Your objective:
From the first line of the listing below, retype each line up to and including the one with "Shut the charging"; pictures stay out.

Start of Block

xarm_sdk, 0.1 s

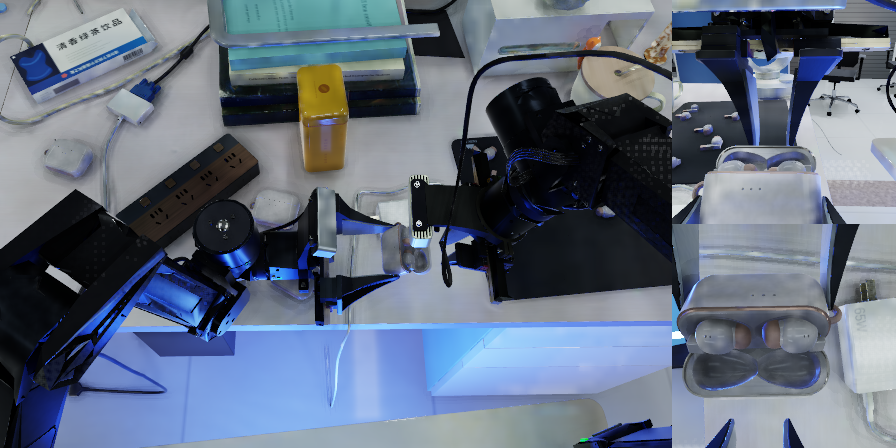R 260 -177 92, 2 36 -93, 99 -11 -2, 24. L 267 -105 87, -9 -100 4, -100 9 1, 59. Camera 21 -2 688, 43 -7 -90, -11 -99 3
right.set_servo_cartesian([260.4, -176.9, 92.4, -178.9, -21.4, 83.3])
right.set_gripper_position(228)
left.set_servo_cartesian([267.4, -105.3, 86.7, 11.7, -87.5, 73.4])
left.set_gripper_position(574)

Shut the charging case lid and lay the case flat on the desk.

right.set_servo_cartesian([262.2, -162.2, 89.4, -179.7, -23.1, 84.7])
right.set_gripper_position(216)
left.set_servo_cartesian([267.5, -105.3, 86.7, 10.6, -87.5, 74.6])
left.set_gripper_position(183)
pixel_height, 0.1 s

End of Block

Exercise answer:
xarm_sdk, 0.1 s

R 260 -177 92, 2 36 -93, 99 -11 -2, 24. L 267 -105 87, -9 -100 4, -100 9 1, 59. Camera 21 -2 688, 43 -7 -90, -11 -99 3
right.set_servo_cartesian([260.4, -176.9, 92.4, -178.9, -21.4, 83.3])
right.set_gripper_position(228)
left.set_servo_cartesian([267.4, -105.3, 86.7, 11.7, -87.5, 73.4])
left.set_gripper_position(574)

Shut the charging case lid and lay the case flat on the desk.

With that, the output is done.